Mother of dead student issues tearful warning to NY private schools parents
The principal of a tony Chicago private school allegedly ignored a bullied 15-year-old, who then committed suicide — and the mother of the dead boy wants to warn parents in New York, where the administrator is set to start a new job next month.
Randall Dunn, 57, head of the Board of Trustees of the National Association of Independent Schools, has run the Latin School of Chicago since 2011 but will take over the top job at the posh Rye Country Day School in Westchester, the school announced.
Rosellene Bronstein, the teenager’s mother, believes Rye Country Day students, who pay $50,000 a year in tuition, would be at risk.
“Dunn does not care about students. He cares about himself and his career. He’s a fraud. He is dishonest,” an emotional Rosellene Bronstein, 48, told The Post.
Rosellene’s son, Nate, killed himself in January. In April, Bronstein and her husband Robert filed a $100 million lawsuit against Dunn and a blizzard of other school officials and parents in Illinois, alleging their son committed suicide after months of relentless bullying.

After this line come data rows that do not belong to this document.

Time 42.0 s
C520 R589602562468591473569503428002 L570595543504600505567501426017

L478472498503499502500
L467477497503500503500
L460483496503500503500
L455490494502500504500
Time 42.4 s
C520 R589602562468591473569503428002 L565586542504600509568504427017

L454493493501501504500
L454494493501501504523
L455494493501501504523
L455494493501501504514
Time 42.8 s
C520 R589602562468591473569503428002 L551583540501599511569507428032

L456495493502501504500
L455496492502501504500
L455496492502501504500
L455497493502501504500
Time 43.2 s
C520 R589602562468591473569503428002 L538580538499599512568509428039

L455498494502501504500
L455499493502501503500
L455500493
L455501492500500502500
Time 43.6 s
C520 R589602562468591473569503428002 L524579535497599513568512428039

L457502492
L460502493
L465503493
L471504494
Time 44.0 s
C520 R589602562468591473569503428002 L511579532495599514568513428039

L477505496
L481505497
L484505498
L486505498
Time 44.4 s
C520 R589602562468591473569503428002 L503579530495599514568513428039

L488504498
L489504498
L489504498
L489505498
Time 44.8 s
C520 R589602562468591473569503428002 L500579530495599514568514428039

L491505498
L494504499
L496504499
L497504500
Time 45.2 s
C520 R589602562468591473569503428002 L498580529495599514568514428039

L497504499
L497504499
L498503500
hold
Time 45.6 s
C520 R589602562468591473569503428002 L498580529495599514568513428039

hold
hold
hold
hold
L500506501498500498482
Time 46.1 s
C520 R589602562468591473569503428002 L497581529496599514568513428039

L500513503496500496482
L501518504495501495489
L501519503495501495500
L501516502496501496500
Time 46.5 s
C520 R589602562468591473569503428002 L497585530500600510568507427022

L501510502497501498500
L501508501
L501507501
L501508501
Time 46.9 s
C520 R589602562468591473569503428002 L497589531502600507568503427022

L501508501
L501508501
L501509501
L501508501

Dunn and others “consciously disregarded” and hid the bullying and harassment Nate endured from classmates “in order to maintain their prestigious façade,” the Bronstein’s allege.
Nate Bronstein was found hanging from a noose tied to a shower in a bathroom at the family’s home. A month before, one of his classmates had urged him to kill himself.
The relentless taunting was in-part inspired by a false rumor that he had been unvaccinated, the family charges in court papers. Andrew Sanchez, a geometry teacher, also allegedly regularly harassed Nate, at one point telling him he was “going nowhere in life,” the family claimed in the legal filing.
“I am warning all the parents of [Rye Country School.] This is going to happen again. Their kids are not going to be protected in that school under Dunn,” she charged.